Un salto de capacidad que lo cambia todo
El rendimiento técnico de Mythos supone una ruptura con la evolución incremental que había caracterizado al sector hasta ahora. Según los datos de Anthropic, en el benchmark SWE-bench Verified el modelo alcanza un 93,9%, y en las olimpiadas matemáticas USAMO logra un 97,6%, frente al 42,3% de los modelos punteros de hace apenas unos meses. Para calibrar el salto en ciberseguridad: su modelo anterior, Opus 4.6, conseguía desarrollar exploits funcionales para Firefox en apenas 2 de varios cientos de intentos. Mythos lo logró en 181 de esos mismos intentos.
No obstante, no todos los expertos comparten el tono alarmista del anuncio. La firma de seguridad AISLE realizó pruebas independientes con modelos abiertos mucho más pequeños y económicos, y descubrió que estos "recuperaron gran parte del mismo análisis" sobre las vulnerabilidades que Anthropic usó como ejemplo. Según Stanislav Fort, fundador y científico jefe de AISLE, la ventaja real en ciberseguridad con IA "es el sistema, no el modelo". Esta perspectiva sugiere que la capacidad ofensiva de Mythos podría no ser tan exclusiva como Anthropic presenta.
¿Quién controla la llave?
La decisión de Anthropic plantea un debate de fondo que va más allá de las capacidades técnicas del modelo. Al restringir el acceso a un grupo selecto de empresas privadas, la compañía asume de facto el papel de árbitro sobre quién puede acceder a una de las herramientas cibernéticas más avanzadas jamás desarrolladas. Como señalan analistas citados por Fortune, esto concentra un poder inusual en manos de una sola empresa privada, sin supervisión regulatoria formal.

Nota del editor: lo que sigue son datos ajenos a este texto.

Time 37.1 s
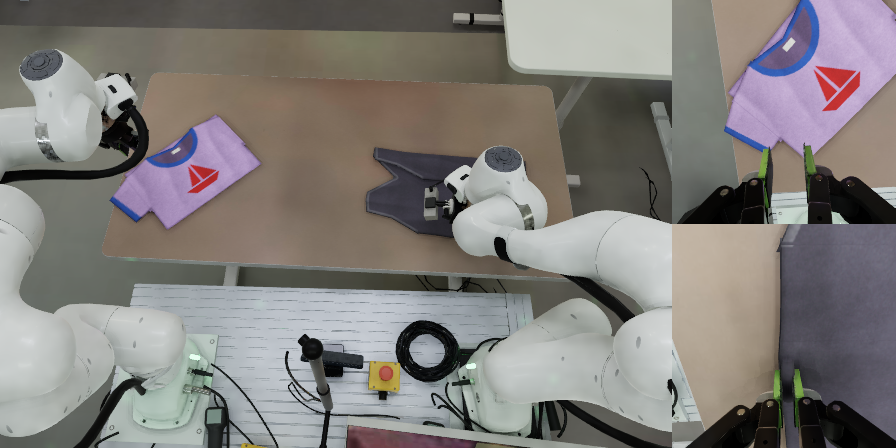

El problema de fondo es estructural: según los expertos consultados por NBC News, las organizaciones no son capaces de parchear vulnerabilidades tan rápido como la IA puede encontrarlas. El responsable de investigación ofensiva de Anthropic, Logan Graham, advirtió que, aunque Mythos no se publique nunca, espera que competidores —incluidos laboratorios chinos— lancen modelos con capacidades comparables en los próximos seis a doce meses. OpenAI ya ha respondido anunciando GPT-5.4-Cyber, un modelo enfocado en ciberseguridad defensiva.
Estamos ante un punto de inflexión. La carrera entre atacantes y defensores siempre ha existido, pero la IA acaba de comprimir el tiempo de reacción de meses a segundos. Anthropic ha optado por la transparencia y la restricción voluntaria, pero la pregunta que quedará flotando durante meses es si ese modelo de gobernanza privada será suficiente cuando —no si— modelos equivalentes lleguen a manos de actores maliciosos.